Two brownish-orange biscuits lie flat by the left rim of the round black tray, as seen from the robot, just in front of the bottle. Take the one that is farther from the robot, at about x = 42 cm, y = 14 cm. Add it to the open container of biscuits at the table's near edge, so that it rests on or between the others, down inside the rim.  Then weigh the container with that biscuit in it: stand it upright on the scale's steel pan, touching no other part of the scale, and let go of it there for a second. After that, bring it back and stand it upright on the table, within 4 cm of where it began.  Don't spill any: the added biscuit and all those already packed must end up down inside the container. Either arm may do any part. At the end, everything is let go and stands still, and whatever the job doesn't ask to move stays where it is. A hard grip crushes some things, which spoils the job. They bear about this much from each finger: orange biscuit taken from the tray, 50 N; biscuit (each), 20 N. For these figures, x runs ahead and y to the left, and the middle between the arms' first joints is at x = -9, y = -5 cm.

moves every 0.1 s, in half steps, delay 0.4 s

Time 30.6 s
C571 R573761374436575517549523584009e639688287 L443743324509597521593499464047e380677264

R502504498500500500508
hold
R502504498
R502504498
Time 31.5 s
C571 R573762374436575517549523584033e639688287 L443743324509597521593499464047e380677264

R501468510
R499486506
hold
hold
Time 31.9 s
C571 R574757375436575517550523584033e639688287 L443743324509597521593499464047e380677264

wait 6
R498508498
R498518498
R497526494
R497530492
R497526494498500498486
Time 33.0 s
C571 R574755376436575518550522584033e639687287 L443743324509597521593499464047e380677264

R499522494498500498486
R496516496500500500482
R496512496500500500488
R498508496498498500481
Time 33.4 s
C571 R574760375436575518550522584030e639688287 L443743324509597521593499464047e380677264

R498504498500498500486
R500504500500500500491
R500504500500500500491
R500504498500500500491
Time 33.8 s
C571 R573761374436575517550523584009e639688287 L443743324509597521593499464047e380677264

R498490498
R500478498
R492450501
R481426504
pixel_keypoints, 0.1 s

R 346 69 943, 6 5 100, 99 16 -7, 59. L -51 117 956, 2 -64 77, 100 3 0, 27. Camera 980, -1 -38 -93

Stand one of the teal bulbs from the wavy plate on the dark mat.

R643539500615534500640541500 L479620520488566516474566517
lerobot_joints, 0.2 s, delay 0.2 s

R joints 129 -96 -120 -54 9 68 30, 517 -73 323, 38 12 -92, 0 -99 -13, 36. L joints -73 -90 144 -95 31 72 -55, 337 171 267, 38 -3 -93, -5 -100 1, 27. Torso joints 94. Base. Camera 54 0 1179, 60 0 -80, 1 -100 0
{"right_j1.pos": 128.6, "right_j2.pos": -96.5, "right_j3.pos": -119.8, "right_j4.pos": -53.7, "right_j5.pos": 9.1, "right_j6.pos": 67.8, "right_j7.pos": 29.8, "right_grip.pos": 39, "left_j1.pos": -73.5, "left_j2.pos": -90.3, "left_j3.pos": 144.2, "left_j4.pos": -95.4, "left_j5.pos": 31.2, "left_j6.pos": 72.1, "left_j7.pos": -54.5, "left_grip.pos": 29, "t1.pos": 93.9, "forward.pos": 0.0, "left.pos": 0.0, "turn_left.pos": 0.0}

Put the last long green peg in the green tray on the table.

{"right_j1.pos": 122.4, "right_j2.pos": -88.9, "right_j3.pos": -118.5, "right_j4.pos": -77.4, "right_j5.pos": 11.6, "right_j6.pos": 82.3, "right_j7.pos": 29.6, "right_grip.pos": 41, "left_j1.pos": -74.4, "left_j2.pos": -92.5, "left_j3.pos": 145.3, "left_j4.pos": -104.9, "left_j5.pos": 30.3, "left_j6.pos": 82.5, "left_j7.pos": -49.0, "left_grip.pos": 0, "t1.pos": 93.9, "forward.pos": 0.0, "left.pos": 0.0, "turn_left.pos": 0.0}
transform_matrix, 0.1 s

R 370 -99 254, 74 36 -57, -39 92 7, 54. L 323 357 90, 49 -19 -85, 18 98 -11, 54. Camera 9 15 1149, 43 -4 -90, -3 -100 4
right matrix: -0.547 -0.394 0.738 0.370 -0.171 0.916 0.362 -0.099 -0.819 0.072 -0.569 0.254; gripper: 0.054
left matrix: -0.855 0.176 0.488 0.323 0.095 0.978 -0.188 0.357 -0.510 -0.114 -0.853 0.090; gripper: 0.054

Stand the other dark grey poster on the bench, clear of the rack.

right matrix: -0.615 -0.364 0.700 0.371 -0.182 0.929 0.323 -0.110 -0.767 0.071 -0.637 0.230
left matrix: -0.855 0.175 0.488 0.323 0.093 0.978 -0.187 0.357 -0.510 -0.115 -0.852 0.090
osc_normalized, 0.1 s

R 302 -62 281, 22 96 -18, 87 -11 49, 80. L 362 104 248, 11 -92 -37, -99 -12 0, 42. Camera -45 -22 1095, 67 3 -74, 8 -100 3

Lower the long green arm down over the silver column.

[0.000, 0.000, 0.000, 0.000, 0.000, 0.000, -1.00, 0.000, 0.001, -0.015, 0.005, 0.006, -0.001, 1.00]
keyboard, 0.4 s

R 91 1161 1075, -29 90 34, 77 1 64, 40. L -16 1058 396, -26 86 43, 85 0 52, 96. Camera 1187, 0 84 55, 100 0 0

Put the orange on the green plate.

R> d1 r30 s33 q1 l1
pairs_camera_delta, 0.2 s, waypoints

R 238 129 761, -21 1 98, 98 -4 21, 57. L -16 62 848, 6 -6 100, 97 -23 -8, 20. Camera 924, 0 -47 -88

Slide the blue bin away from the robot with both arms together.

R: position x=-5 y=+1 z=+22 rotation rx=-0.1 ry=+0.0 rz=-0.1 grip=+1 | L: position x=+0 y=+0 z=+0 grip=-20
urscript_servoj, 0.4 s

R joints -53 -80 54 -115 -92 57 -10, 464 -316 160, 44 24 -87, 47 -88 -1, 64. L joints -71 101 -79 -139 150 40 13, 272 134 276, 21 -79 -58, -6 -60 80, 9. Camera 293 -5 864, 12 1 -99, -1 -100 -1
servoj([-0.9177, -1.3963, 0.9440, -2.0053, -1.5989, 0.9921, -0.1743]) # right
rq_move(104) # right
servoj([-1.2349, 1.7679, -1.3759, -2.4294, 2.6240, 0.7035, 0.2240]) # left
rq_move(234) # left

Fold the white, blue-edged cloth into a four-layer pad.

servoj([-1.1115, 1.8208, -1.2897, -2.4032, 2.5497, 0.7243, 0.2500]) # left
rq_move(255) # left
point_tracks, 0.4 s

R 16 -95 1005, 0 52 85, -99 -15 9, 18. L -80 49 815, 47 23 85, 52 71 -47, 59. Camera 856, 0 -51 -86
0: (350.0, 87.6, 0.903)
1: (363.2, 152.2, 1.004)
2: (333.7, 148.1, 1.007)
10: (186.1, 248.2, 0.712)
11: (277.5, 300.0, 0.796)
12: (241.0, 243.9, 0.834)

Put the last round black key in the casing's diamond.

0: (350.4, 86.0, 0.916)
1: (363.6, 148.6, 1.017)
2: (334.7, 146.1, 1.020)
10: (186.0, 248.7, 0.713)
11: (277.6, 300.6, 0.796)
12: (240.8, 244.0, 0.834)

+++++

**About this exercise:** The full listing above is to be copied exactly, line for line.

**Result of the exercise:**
Two brownish-orange biscuits lie flat by the left rim of the round black tray, as seen from the robot, just in front of the bottle. Take the one that is farther from the robot, at about x = 42 cm, y = 14 cm. Add it to the open container of biscuits at the table's near edge, so that it rests on or between the others, down inside the rim.  Then weigh the container with that biscuit in it: stand it upright on the scale's steel pan, touching no other part of the scale, and let go of it there for a second. After that, bring it back and stand it upright on the table, within 4 cm of where it began.  Don't spill any: the added biscuit and all those already packed must end up down inside the container. Either arm may do any part. At the end, everything is let go and stands still, and whatever the job doesn't ask to move stays where it is. A hard grip crushes some things, which spoils the job. They bear about this much from each finger: orange biscuit taken from the tray, 50 N; biscuit (each), 20 N. For these figures, x runs ahead and y to the left, and the middle between the arms' first joints is at x = -9, y = -5 cm.

moves every 0.1 s, in half steps, delay 0.4 s

Time 30.6 s
C571 R573761374436575517549523584009e639688287 L443743324509597521593499464047e380677264

R502504498500500500508
hold
R502504498
R502504498
Time 31.5 s
C571 R573762374436575517549523584033e639688287 L443743324509597521593499464047e380677264

R501468510
R499486506
hold
hold
Time 31.9 s
C571 R574757375436575517550523584033e639688287 L443743324509597521593499464047e380677264

wait 6
R498508498
R498518498
R497526494
R497530492
R497526494498500498486
Time 33.0 s
C571 R574755376436575518550522584033e639687287 L443743324509597521593499464047e380677264

R499522494498500498486
R496516496500500500482
R496512496500500500488
R498508496498498500481
Time 33.4 s
C571 R574760375436575518550522584030e639688287 L443743324509597521593499464047e380677264

R498504498500498500486
R500504500500500500491
R500504500500500500491
R500504498500500500491
Time 33.8 s
C571 R573761374436575517550523584009e639688287 L443743324509597521593499464047e380677264

R498490498
R500478498
R492450501
R481426504
pixel_keypoints, 0.1 s

R 346 69 943, 6 5 100, 99 16 -7, 59. L -51 117 956, 2 -64 77, 100 3 0, 27. Camera 980, -1 -38 -93

Stand one of the teal bulbs from the wavy plate on the dark mat.

R643539500615534500640541500 L479620520488566516474566517
lerobot_joints, 0.2 s, delay 0.2 s

R joints 129 -96 -120 -54 9 68 30, 517 -73 323, 38 12 -92, 0 -99 -13, 36. L joints -73 -90 144 -95 31 72 -55, 337 171 267, 38 -3 -93, -5 -100 1, 27. Torso joints 94. Base. Camera 54 0 1179, 60 0 -80, 1 -100 0
{"right_j1.pos": 128.6, "right_j2.pos": -96.5, "right_j3.pos": -119.8, "right_j4.pos": -53.7, "right_j5.pos": 9.1, "right_j6.pos": 67.8, "right_j7.pos": 29.8, "right_grip.pos": 39, "left_j1.pos": -73.5, "left_j2.pos": -90.3, "left_j3.pos": 144.2, "left_j4.pos": -95.4, "left_j5.pos": 31.2, "left_j6.pos": 72.1, "left_j7.pos": -54.5, "left_grip.pos": 29, "t1.pos": 93.9, "forward.pos": 0.0, "left.pos": 0.0, "turn_left.pos": 0.0}

Put the last long green peg in the green tray on the table.

{"right_j1.pos": 122.4, "right_j2.pos": -88.9, "right_j3.pos": -118.5, "right_j4.pos": -77.4, "right_j5.pos": 11.6, "right_j6.pos": 82.3, "right_j7.pos": 29.6, "right_grip.pos": 41, "left_j1.pos": -74.4, "left_j2.pos": -92.5, "left_j3.pos": 145.3, "left_j4.pos": -104.9, "left_j5.pos": 30.3, "left_j6.pos": 82.5, "left_j7.pos": -49.0, "left_grip.pos": 0, "t1.pos": 93.9, "forward.pos": 0.0, "left.pos": 0.0, "turn_left.pos": 0.0}
transform_matrix, 0.1 s

R 370 -99 254, 74 36 -57, -39 92 7, 54. L 323 357 90, 49 -19 -85, 18 98 -11, 54. Camera 9 15 1149, 43 -4 -90, -3 -100 4
right matrix: -0.547 -0.394 0.738 0.370 -0.171 0.916 0.362 -0.099 -0.819 0.072 -0.569 0.254; gripper: 0.054
left matrix: -0.855 0.176 0.488 0.323 0.095 0.978 -0.188 0.357 -0.510 -0.114 -0.853 0.090; gripper: 0.054

Stand the other dark grey poster on the bench, clear of the rack.

right matrix: -0.615 -0.364 0.700 0.371 -0.182 0.929 0.323 -0.110 -0.767 0.071 -0.637 0.230
left matrix: -0.855 0.175 0.488 0.323 0.093 0.978 -0.187 0.357 -0.510 -0.115 -0.852 0.090
osc_normalized, 0.1 s

R 302 -62 281, 22 96 -18, 87 -11 49, 80. L 362 104 248, 11 -92 -37, -99 -12 0, 42. Camera -45 -22 1095, 67 3 -74, 8 -100 3

Lower the long green arm down over the silver column.

[0.000, 0.000, 0.000, 0.000, 0.000, 0.000, -1.00, 0.000, 0.001, -0.015, 0.005, 0.006, -0.001, 1.00]
keyboard, 0.4 s

R 91 1161 1075, -29 90 34, 77 1 64, 40. L -16 1058 396, -26 86 43, 85 0 52, 96. Camera 1187, 0 84 55, 100 0 0

Put the orange on the green plate.

R> d1 r30 s33 q1 l1
pairs_camera_delta, 0.2 s, waypoints

R 238 129 761, -21 1 98, 98 -4 21, 57. L -16 62 848, 6 -6 100, 97 -23 -8, 20. Camera 924, 0 -47 -88

Slide the blue bin away from the robot with both arms together.

R: position x=-5 y=+1 z=+22 rotation rx=-0.1 ry=+0.0 rz=-0.1 grip=+1 | L: position x=+0 y=+0 z=+0 grip=-20
urscript_servoj, 0.4 s

R joints -53 -80 54 -115 -92 57 -10, 464 -316 160, 44 24 -87, 47 -88 -1, 64. L joints -71 101 -79 -139 150 40 13, 272 134 276, 21 -79 -58, -6 -60 80, 9. Camera 293 -5 864, 12 1 -99, -1 -100 -1
servoj([-0.9177, -1.3963, 0.9440, -2.0053, -1.5989, 0.9921, -0.1743]) # right
rq_move(104) # right
servoj([-1.2349, 1.7679, -1.3759, -2.4294, 2.6240, 0.7035, 0.2240]) # left
rq_move(234) # left

Fold the white, blue-edged cloth into a four-layer pad.

servoj([-1.1115, 1.8208, -1.2897, -2.4032, 2.5497, 0.7243, 0.2500]) # left
rq_move(255) # left
point_tracks, 0.4 s

R 16 -95 1005, 0 52 85, -99 -15 9, 18. L -80 49 815, 47 23 85, 52 71 -47, 59. Camera 856, 0 -51 -86
0: (350.0, 87.6, 0.903)
1: (363.2, 152.2, 1.004)
2: (333.7, 148.1, 1.007)
10: (186.1, 248.2, 0.712)
11: (277.5, 300.0, 0.796)
12: (241.0, 243.9, 0.834)

Put the last round black key in the casing's diamond.

0: (350.4, 86.0, 0.916)
1: (363.6, 148.6, 1.017)
2: (334.7, 146.1, 1.020)
10: (186.0, 248.7, 0.713)
11: (277.6, 300.6, 0.796)
12: (240.8, 244.0, 0.834)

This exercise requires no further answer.